O neoliberalismo desta era imperial não tolera nenhuma alternativa socioeconômica, seja capitalista ou socialista. Sua natureza totalitária está demonstrada nos contínuos ataques aos países sul-americanos que escolheram outra via, sem renegar o capitalismo, mas colocando o Estado como gestor do desenvolvimento econômico e social. O mesmo com a China e a Rússia, dois países que têm armas nucleares e não podem ser controlados nem ignorados.

Em um artigo1 anterior, fazíamos referência a que, nos países onde se concentra o capital – EUA, Canadá, alguns da UE e Japão –, o capitalismo havia alcançado seus dois principais objetivos estruturais: 1. libertar-se o máximo possível da força de trabalho assalariada (e das lutas de classes que podiam opor resistência), mediante os avanços tecnológicos (automatização, informática e telecomunicações aplicadas à produção e aos serviços), e a mudança de empregos mediante a transnacionalização das cadeias de produção, por exemplo, nos países da periferia, na Ásia, na Europa Oriental e na América Latina; 2. conseguir que o sistema seja universal e inapelável, eliminando as soberanias nacionais e submetendo as sociedades à economia de mercado mediante os tratados comerciais, de investimentos e de proteção à propriedade intelectual.

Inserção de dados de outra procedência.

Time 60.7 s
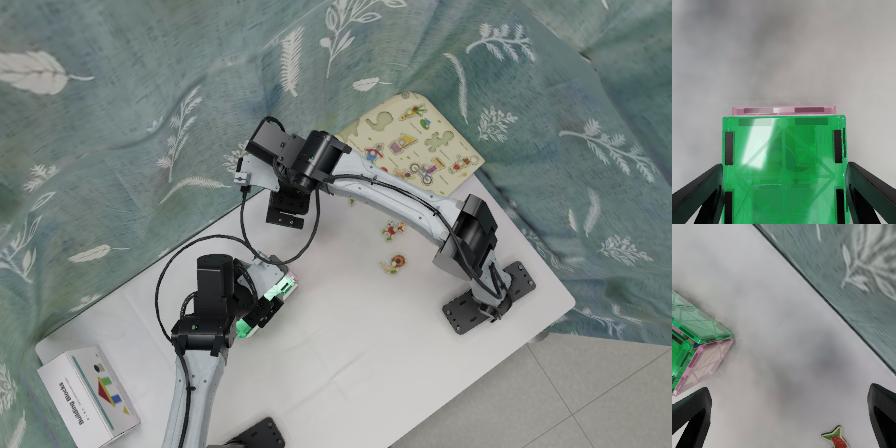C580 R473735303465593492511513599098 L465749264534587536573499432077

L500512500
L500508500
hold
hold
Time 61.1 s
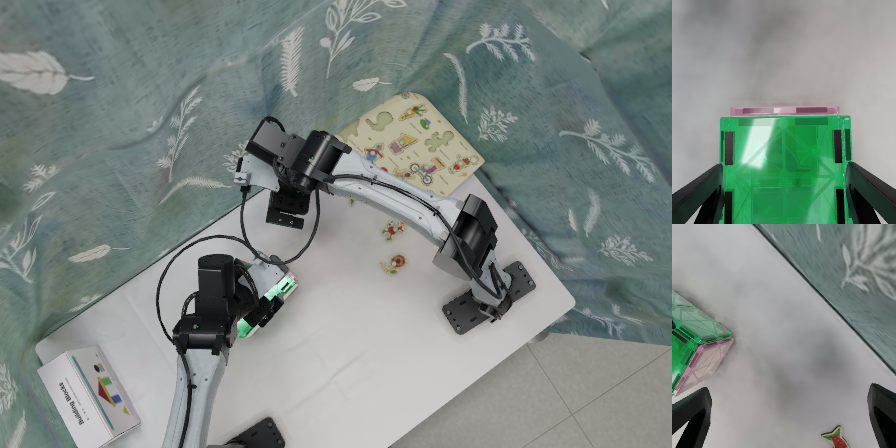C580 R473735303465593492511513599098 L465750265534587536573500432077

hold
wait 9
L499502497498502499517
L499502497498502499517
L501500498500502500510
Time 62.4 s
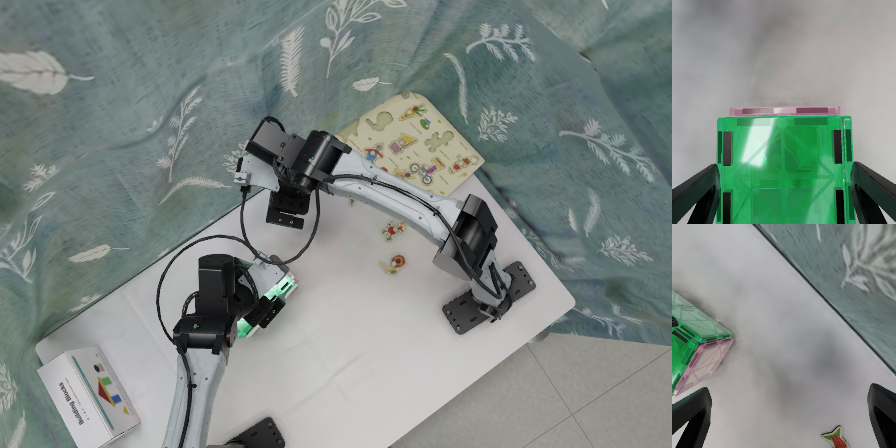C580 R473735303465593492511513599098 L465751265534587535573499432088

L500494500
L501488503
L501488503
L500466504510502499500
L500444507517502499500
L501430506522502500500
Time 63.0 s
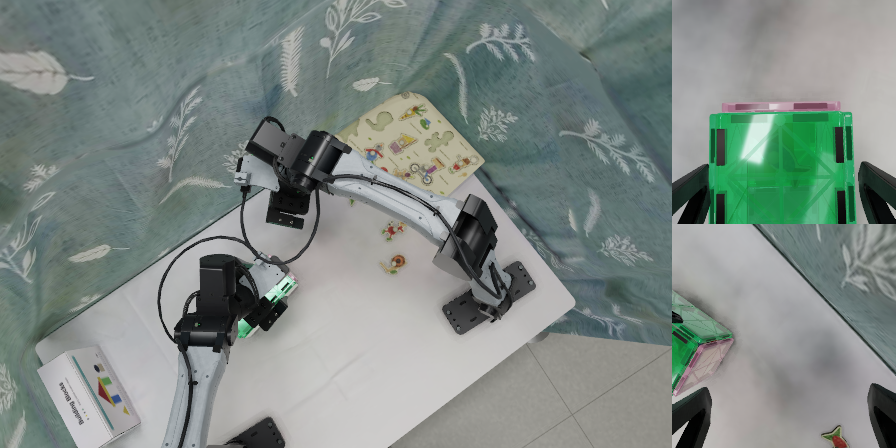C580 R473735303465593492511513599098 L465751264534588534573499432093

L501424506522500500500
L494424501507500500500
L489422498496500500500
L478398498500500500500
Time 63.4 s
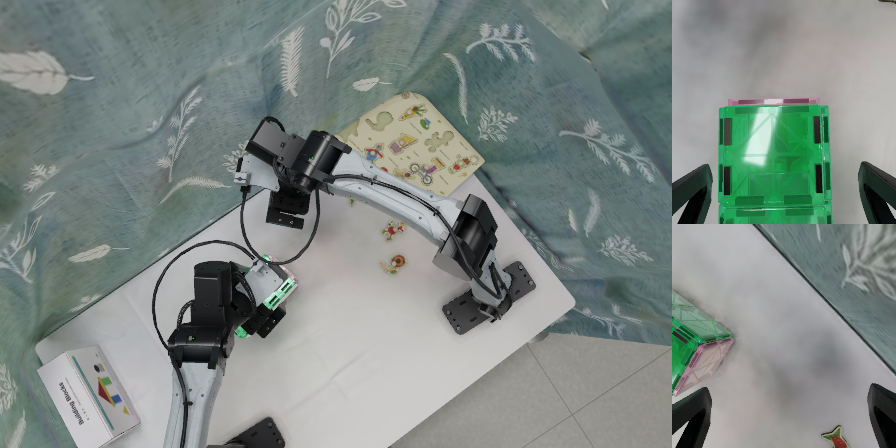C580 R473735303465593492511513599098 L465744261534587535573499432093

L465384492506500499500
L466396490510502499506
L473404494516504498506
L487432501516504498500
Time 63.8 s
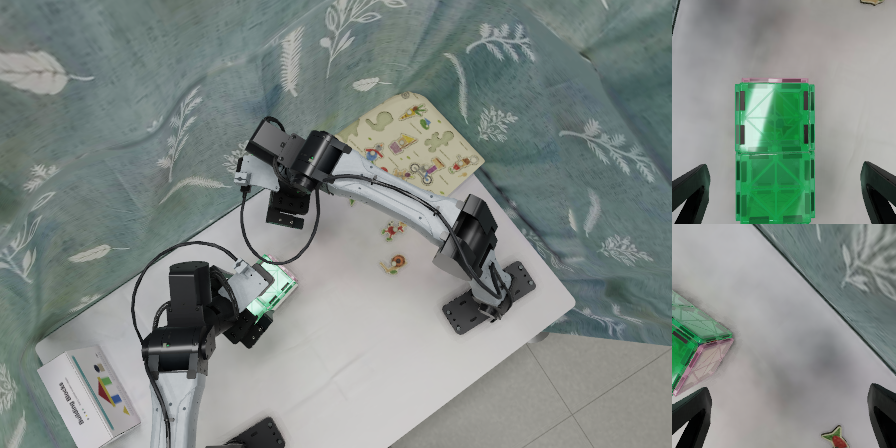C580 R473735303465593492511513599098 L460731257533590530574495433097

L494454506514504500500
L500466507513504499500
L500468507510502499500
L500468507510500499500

E, para seguir crescendo – uma exigência vital do sistema –, deve conquistar por qualquer meio, incluindo a força militar ou a subversão terrorista, os “territórios virgens” a que se referia Rosa Luxemburgo e, para isso, o sistema neoliberal teria de ser necessariamente unipolar, dominado pelo imperialismo estadunidense – e o foi durante mais de duas décadas, desde o desmembramento pela força da ex-Iugoslávia até a agressão na Síria.

Do G20 e da agressão à Síria à Ucrânia

Foi na cúpula do G20, em setembro de 2013, em São Petersburgo, Rússia, que o presidente russo Vladimir Putin pôs em xeque o sistema unipolar ao pressionar por uma saída negociada, política e pacífica a agressão estrangeira na Síria, conseguindo isolar os EUA e seus aliados da OTAN, que queriam forçar uma intervenção militar direta. Foi assim, pela atitude firme da Rússia, com o apoio da China e dos países emergentes, e a feliz intervenção do papa Francisco mediante sua carta a Putin, que renasceu a perspectiva de restabelecer um mundo multipolar e baseado no direito internacional da ONU.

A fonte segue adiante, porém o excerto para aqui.